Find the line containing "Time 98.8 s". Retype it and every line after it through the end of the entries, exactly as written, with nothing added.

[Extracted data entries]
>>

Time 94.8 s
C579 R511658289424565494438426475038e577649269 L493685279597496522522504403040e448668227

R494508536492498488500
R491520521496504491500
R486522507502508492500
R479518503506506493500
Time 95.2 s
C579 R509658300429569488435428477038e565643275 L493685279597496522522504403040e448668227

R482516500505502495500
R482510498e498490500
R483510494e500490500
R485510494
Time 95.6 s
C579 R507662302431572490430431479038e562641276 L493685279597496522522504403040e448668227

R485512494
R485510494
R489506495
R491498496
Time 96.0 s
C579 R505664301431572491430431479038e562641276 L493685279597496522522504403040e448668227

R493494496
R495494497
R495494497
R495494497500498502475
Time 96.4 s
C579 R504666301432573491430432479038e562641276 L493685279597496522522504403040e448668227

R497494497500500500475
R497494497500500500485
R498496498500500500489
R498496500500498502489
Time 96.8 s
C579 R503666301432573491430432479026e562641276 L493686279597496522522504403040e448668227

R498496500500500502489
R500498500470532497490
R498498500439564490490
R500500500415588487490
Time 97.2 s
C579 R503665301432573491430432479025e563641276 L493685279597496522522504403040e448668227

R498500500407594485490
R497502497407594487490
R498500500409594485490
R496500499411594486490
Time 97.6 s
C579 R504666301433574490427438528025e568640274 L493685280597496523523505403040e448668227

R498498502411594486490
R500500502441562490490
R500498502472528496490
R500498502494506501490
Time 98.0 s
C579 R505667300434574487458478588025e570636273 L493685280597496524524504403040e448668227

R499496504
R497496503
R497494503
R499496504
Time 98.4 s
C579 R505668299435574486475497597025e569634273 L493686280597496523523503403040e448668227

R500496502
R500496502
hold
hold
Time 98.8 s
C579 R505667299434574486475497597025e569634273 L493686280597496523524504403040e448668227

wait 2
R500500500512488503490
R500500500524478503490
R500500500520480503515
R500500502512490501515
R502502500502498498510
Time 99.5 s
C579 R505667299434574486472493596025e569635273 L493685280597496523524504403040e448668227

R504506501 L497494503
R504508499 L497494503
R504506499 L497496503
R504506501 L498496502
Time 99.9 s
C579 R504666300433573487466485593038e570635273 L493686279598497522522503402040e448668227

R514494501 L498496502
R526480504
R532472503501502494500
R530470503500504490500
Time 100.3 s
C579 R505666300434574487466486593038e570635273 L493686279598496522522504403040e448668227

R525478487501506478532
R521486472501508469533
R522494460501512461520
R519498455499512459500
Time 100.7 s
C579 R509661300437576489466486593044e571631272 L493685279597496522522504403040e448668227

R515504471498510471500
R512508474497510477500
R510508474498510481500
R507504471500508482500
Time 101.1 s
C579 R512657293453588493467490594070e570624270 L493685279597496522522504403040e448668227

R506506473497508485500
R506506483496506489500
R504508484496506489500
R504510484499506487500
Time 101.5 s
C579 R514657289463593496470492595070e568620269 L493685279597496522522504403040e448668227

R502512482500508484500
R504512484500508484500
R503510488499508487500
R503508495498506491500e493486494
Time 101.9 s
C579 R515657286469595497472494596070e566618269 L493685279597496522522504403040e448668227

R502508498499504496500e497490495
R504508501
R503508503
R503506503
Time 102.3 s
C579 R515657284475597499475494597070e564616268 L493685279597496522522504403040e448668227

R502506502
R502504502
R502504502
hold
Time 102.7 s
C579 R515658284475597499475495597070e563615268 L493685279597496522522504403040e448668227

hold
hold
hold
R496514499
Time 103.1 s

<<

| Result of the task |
Time 98.8 s
C579 R505667299434574486475497597025e569634273 L493686280597496523524504403040e448668227

wait 2
R500500500512488503490
R500500500524478503490
R500500500520480503515
R500500502512490501515
R502502500502498498510
Time 99.5 s
C579 R505667299434574486472493596025e569635273 L493685280597496523524504403040e448668227

R504506501 L497494503
R504508499 L497494503
R504506499 L497496503
R504506501 L498496502
Time 99.9 s
C579 R504666300433573487466485593038e570635273 L493686279598497522522503402040e448668227

R514494501 L498496502
R526480504
R532472503501502494500
R530470503500504490500
Time 100.3 s
C579 R505666300434574487466486593038e570635273 L493686279598496522522504403040e448668227

R525478487501506478532
R521486472501508469533
R522494460501512461520
R519498455499512459500
Time 100.7 s
C579 R509661300437576489466486593044e571631272 L493685279597496522522504403040e448668227

R515504471498510471500
R512508474497510477500
R510508474498510481500
R507504471500508482500
Time 101.1 s
C579 R512657293453588493467490594070e570624270 L493685279597496522522504403040e448668227

R506506473497508485500
R506506483496506489500
R504508484496506489500
R504510484499506487500
Time 101.5 s
C579 R514657289463593496470492595070e568620269 L493685279597496522522504403040e448668227

R502512482500508484500
R504512484500508484500
R503510488499508487500
R503508495498506491500e493486494
Time 101.9 s
C579 R515657286469595497472494596070e566618269 L493685279597496522522504403040e448668227

R502508498499504496500e497490495
R504508501
R503508503
R503506503
Time 102.3 s
C579 R515657284475597499475494597070e564616268 L493685279597496522522504403040e448668227

R502506502
R502504502
R502504502
hold
Time 102.7 s
C579 R515658284475597499475495597070e563615268 L493685279597496522522504403040e448668227

hold
hold
hold
R496514499
Time 103.1 s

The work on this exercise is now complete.